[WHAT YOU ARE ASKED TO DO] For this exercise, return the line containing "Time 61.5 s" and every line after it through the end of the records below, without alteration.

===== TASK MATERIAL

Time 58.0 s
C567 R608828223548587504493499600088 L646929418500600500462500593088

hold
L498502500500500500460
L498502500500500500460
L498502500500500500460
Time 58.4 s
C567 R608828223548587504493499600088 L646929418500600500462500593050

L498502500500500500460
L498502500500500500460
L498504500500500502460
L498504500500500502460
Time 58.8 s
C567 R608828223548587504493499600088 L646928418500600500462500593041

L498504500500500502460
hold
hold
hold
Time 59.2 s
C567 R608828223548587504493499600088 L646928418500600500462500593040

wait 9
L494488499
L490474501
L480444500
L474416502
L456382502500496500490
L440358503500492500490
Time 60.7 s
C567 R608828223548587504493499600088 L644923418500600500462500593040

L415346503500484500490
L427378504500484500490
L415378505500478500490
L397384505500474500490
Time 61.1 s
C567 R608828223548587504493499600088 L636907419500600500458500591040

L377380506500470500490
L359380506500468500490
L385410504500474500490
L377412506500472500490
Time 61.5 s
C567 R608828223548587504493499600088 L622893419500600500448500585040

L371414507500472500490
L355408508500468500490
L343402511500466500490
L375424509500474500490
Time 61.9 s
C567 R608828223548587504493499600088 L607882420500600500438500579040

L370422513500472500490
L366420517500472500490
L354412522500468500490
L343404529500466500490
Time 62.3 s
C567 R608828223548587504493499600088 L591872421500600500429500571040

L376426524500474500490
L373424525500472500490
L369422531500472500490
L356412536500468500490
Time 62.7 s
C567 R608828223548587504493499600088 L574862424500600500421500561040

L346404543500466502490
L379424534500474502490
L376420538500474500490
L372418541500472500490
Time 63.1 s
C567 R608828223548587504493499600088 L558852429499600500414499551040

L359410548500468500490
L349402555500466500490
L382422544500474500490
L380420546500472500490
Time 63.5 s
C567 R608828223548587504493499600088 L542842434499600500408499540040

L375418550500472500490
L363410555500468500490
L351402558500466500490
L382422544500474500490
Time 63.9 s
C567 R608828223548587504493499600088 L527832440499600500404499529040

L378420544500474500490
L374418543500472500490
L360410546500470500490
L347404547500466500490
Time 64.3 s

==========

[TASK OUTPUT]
Time 61.5 s
C567 R608828223548587504493499600088 L622893419500600500448500585040

L371414507500472500490
L355408508500468500490
L343402511500466500490
L375424509500474500490
Time 61.9 s
C567 R608828223548587504493499600088 L607882420500600500438500579040

L370422513500472500490
L366420517500472500490
L354412522500468500490
L343404529500466500490
Time 62.3 s
C567 R608828223548587504493499600088 L591872421500600500429500571040

L376426524500474500490
L373424525500472500490
L369422531500472500490
L356412536500468500490
Time 62.7 s
C567 R608828223548587504493499600088 L574862424500600500421500561040

L346404543500466502490
L379424534500474502490
L376420538500474500490
L372418541500472500490
Time 63.1 s
C567 R608828223548587504493499600088 L558852429499600500414499551040

L359410548500468500490
L349402555500466500490
L382422544500474500490
L380420546500472500490
Time 63.5 s
C567 R608828223548587504493499600088 L542842434499600500408499540040

L375418550500472500490
L363410555500468500490
L351402558500466500490
L382422544500474500490
Time 63.9 s
C567 R608828223548587504493499600088 L527832440499600500404499529040

L378420544500474500490
L374418543500472500490
L360410546500470500490
L347404547500466500490
Time 64.3 s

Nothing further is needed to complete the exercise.